A Python toolkit for mining materials data without reinventing the wheel
Matminer collects scattered materials-science datasets and featurizers into one library so researchers can stop writing the same data-prep scripts.

What it does
Matminer is a Python library that gathers datasets, data-retrieval methods, and featurizers for materials science into a single package. It handles the tedious work of finding, formatting, and citing community-developed data so you can focus on analysis rather than wrangling. Python 3.11+ required.
The interesting bit
The library tracks provenance for you: every dataset and featurizer carries a citations() method that spits out BibTeX entries.

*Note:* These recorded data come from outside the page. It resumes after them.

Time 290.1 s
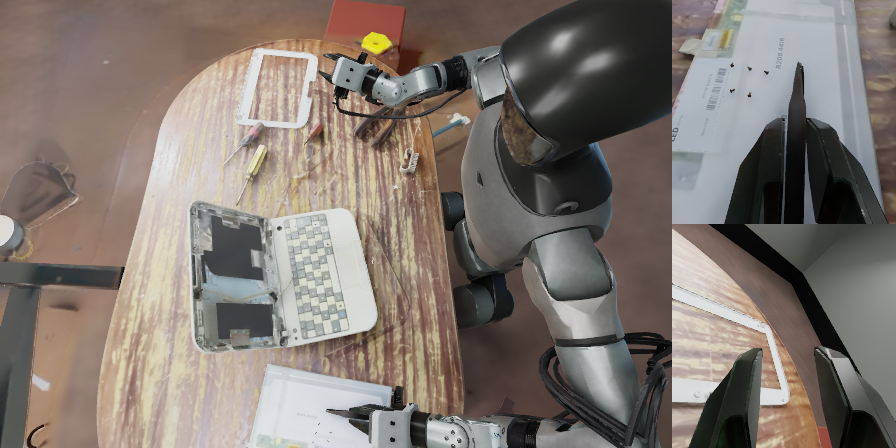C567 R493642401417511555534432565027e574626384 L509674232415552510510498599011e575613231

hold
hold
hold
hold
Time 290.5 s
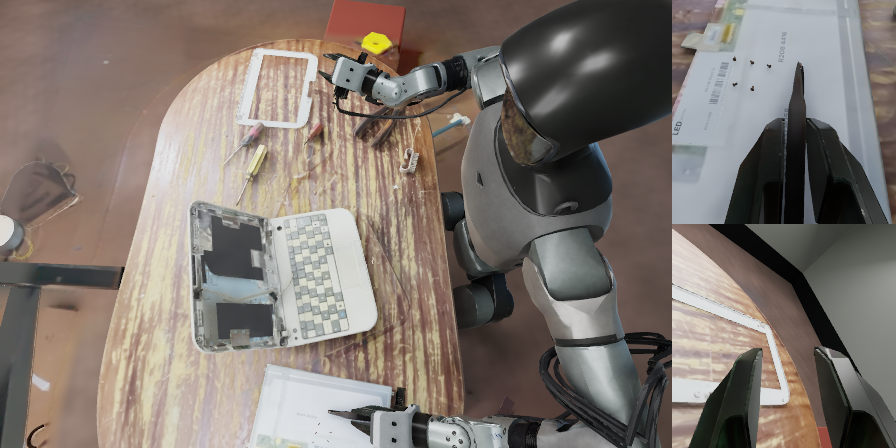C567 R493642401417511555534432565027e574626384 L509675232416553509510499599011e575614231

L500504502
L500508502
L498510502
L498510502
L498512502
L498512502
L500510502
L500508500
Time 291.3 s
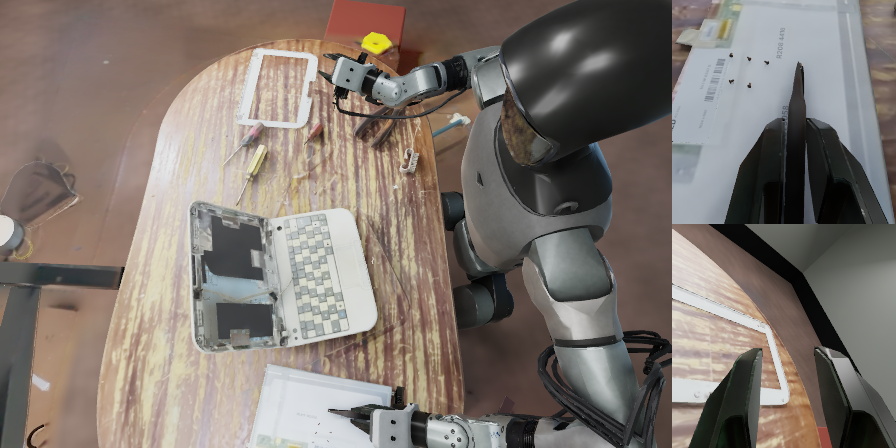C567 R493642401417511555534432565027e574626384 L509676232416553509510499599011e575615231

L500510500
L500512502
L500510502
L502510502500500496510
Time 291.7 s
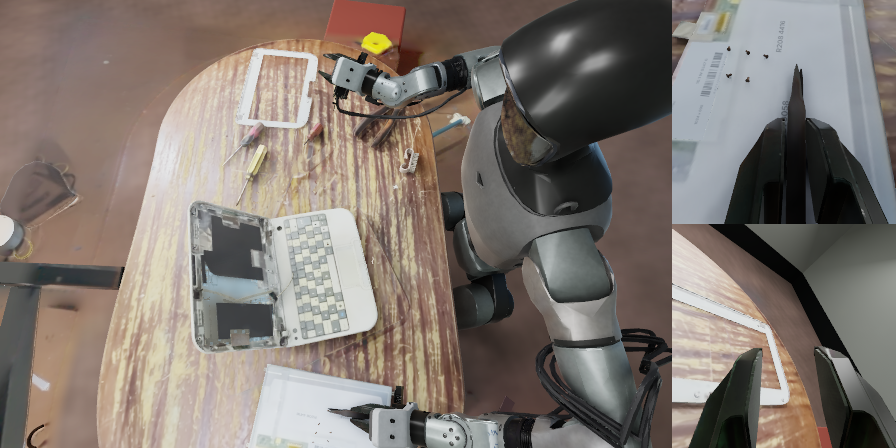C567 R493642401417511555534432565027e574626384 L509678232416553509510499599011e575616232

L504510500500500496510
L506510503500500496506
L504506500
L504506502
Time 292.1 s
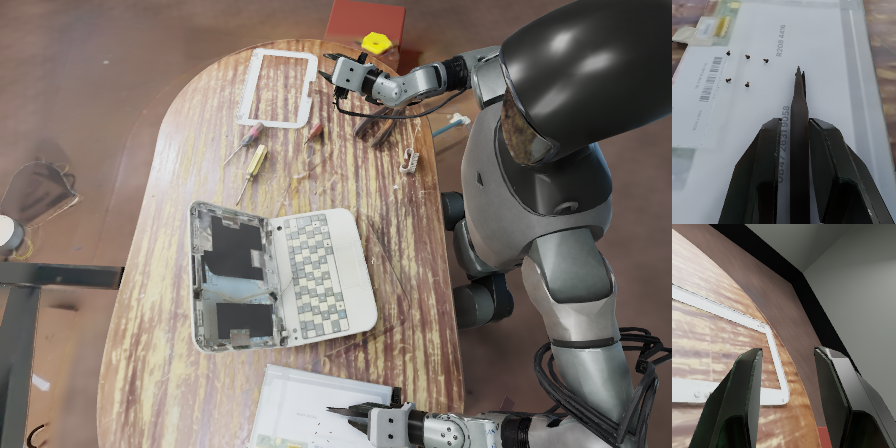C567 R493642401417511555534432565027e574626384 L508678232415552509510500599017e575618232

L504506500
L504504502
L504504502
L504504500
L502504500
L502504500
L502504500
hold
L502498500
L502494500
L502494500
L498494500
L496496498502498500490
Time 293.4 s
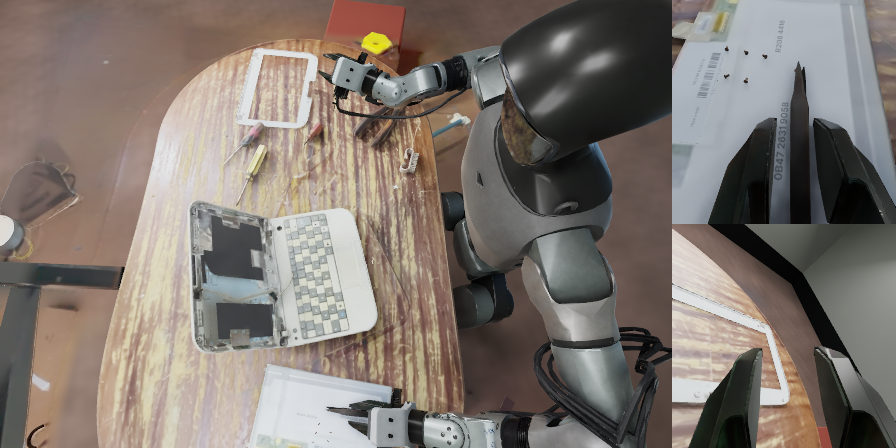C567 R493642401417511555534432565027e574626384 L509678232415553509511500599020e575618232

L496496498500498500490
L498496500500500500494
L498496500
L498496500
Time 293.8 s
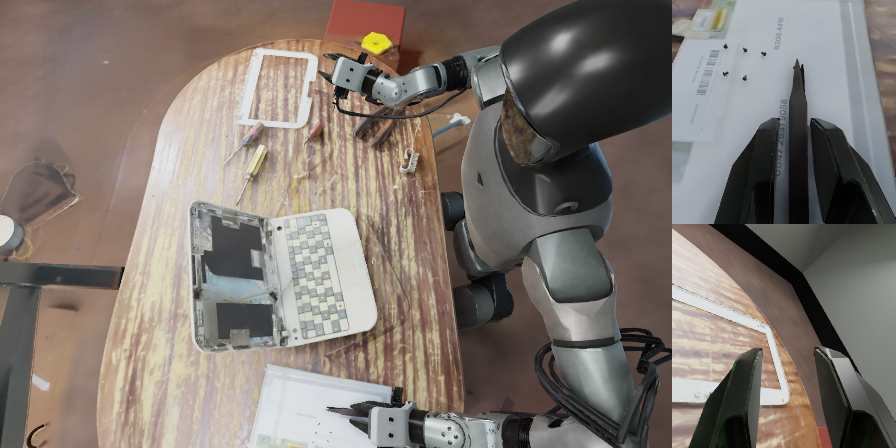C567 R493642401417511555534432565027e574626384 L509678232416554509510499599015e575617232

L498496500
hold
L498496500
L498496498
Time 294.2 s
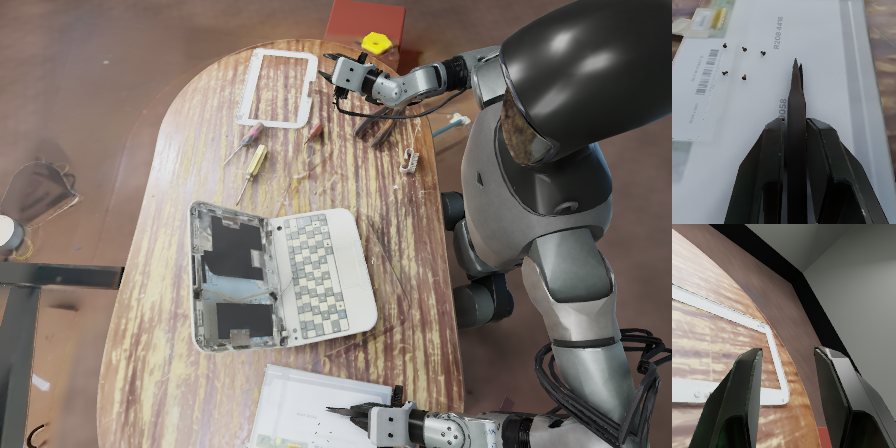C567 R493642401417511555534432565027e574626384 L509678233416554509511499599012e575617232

It’s a small feature that solves a real pain point—academic papers where the data sources are vaguely waved at in a footnote.
Key highlights
- Bundles community datasets and featurizers in one importable library
- Built-in citation tracking via
citations()methods on datasets, retrievers, and featurizers - Companion projects for automation (
automatminer) and benchmarking (matbench) - Active since at least 2018 with a dedicated help forum
- Separate examples repo with worked demonstrations
Caveats
- The README is thin on specifics: no dataset counts, no performance claims, no architecture overview
- The examples and deeper docs live in separate repositories, so you’ll be clicking around
Verdict
Materials scientists doing ML on structure-property relationships should grab this to skip boilerplate data loading. Everyone else can pass—there’s nothing generic here worth repurposing.